Time Series – Understanding Autocorrelation of Discrete Time Series

autocorrelationcategorical datacorrelationpearson-rtime series

I am currently planning on calculating the autocorrelation for various lags given a time series. However, my elements of the time series are "discrete" and abstract classes; i.e., no integers.

For example, my series could look like:

class A, class B, class A, class A …

Of course I could now say that class A = 1 and class B = 2 and then use the common Pearson correlation way for determining the autocorrelation. However, this seems to be problematic to me, because the value of the number does not express anything.

Is there some way around this?

Best Answer

With nominal categories, the concept of autocorrelation can be a little tricky, but there are ways to measure the tendency of values from the different categories to occur together.

If we consider observations from classes A and B, it's relatively easy to calculated a tendency of values in a class to 'clump together' (a kind of positive association) or avoid each other (a kind of negative association) in comparison to a pure independent identically distributed sequence.

One approach might be to consider a statistic based on the total number of runs - that is, adapt the statistic from a Wald-Wolfowitz* runs test, perhaps by standardizing the number of runs (yielding a Z-score). However, you may want to "flip the sign" so that positive Z implies positive association.

Alternatively we might try to convert the number of runs to some correlation measure, but the difficulty is that if the least possible number of runs maps to $\rho=1$ and the largest possible number of runs maps to $\rho=-1$, and complete independence maps to $\rho=0$, the correlation must in general be some nonlinear function of the number of runs.

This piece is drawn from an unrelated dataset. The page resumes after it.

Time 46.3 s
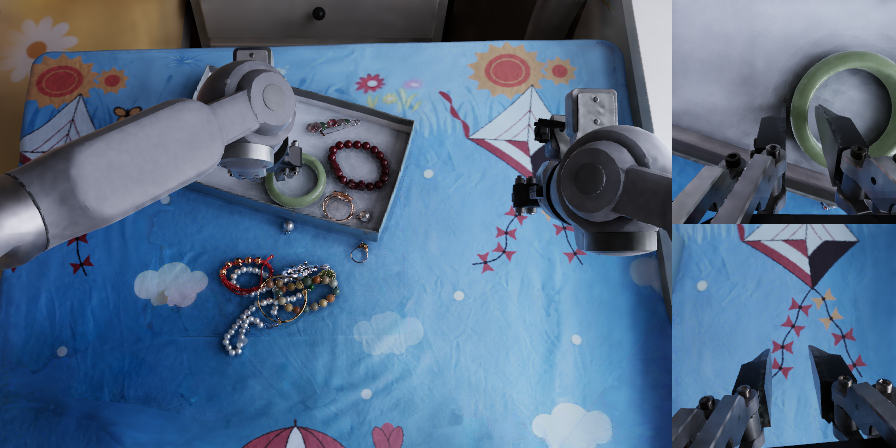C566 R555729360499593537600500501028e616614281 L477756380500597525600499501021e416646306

With more than two categories, the idea of using the number of runs can be extended, either

i) by constructing something more akin to a chi-square statistic (a sum of terms like $\left(\frac{R_i-E(R_i)}{S_i}\right)^2$, where $S_i$ is adjusted for the fact that the numerators are dependent); or

ii) by simply basing a statistic off the total number of runs. The distribution of the total number of runs is discussed in

Barton, D.E. and F.N. David (1957),
"Multiple Runs,"
Biometrika, Vol. 44, No. 1/2 (Jun.), pp. 168-178

and so for example, an asymptotic normal approximation is given (top p171), with formulas for the mean and variance of the number of runs also in the paper.

The approach in (i) has the disadvantage that low values indicate lack of serial dependence, and high values indicate either clumping of like terms or self-avoidance (anti-clumping); if that's a problem, the approach in (ii) may be preferable.


If we consider only two categories, of course, we can treat it as binary and compute a Pearson (auto)correlation.

This is effectively a Phi coefficient.


* The Wald-Wolfowitz runs test was not invented by Wald and Wolfowitz, but that's how it often goes.